Kedua, ada kelompok Islam yang terlatih militer dan berjasa dalam perang
kemerdekaan, dikenal sebagai laskar rakyat atau Hizbullah, tidak dapat menerima
penyeragaman menjadi Tentara Nasional Indonesia (TNI), sehingga memilih untuk
tetap sebagai Tentara Islam Indonesia (TII). Puncaknya, pada 3 Agustus 1949,
S.M. Kartosuwiryo memproklamirkan Darul Islam (DI), atau disebut juga sebagai
Negara Islam Indonesia (NII). Gerakan tersebut diikuti oleh beberapa daerah,
misalnya Aceh, yang kemudian menjadi stigma yang sulit dihilangkan.

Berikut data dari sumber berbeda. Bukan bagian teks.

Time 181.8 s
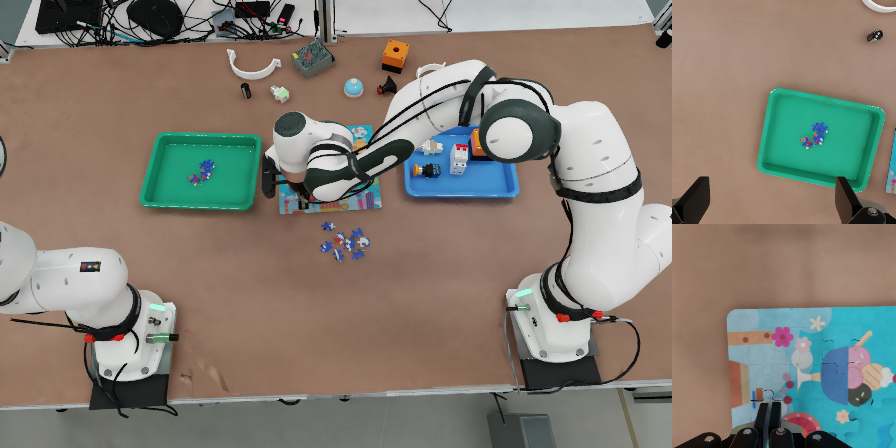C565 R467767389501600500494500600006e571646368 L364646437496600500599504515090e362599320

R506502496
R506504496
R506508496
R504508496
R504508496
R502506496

Hal itu, didorong pula oleh sikap
penguasa yang memperlakukan kelompok Islam sebagai kelompok sosial dan
keagamaan yang perlu diawasi, karena dianggap terus berusaha membentuk negara
Islam, sehingga mereka tidak mendapatkan kesempatan untuk ikut berperan secara
wajar. Persepsi tersebut “diwarisi” dan melekat pada penguasa Belanda dari
pengalaman mereka menghadapi perang “kemerdekaan” yang umumnya dilakukan oleh
kelompok (kebetulan) Islam. Karena itu, baik Orde Lama maupun Orde Baru,
terutama militer, menerapkan pola kebijaksanaan yang dipakai Belanda tersebut,
yaitu bersikap toleran dan bersahabat terhadap Islam sebagai kelompok sosial
dan keagamaan. Namun sikap itu segera berubah menjadi keras dan tegas ketika
Islam mulai memperlihatkan tanda-tanda sebagai kekuatan politik, yang dianggap
dapat menentang kehendak penguasa. Masyumi, salah satu partai Islam yang tidak
ikut mengutuk DI-TII, mulai tersingkir dari pusat kekuasaan yang dipegang oleh
Soekarno (Bung Karno).
Dengan semakin berkuasanya Bung
Karno dengan jargon tiga pilar utama kubu nasionalis, agama dan komunis
(Nasakom) yang diisi oleh PNI, NU dan PKI, maka Masyumi semakin tersingkir, dan
mendapat stigma Islam radikal anti Negara Kesatuan Republik Indonesia (NKRI).
Terutama setelah ikut terlibat dalam peritiwa
pemberontakan PRRI/Permesta pada awal tahun 1958, yang menjadi alasan
pemerintahan Soekarno membubarkan Masyumi. Mungkin, sikap Masyumi itu
ditafsirkan sebagai kelompok Islam fanatik, yang melihat partai (hizb)
sebagai wadah untuk melaksanakan misi menuntaskan ajaran Islam sepenuhnya dalam
segala bidang kehidupan. Bahkan, pada era Orde Baru namanya tidak boleh dipakai
lagi, walaupun sudah berganti dalam bahasa Indonesia menjadi Persaudaraan
Muslim Indonesia (Parmusi) yang didirikan tahun 1968 di Malang.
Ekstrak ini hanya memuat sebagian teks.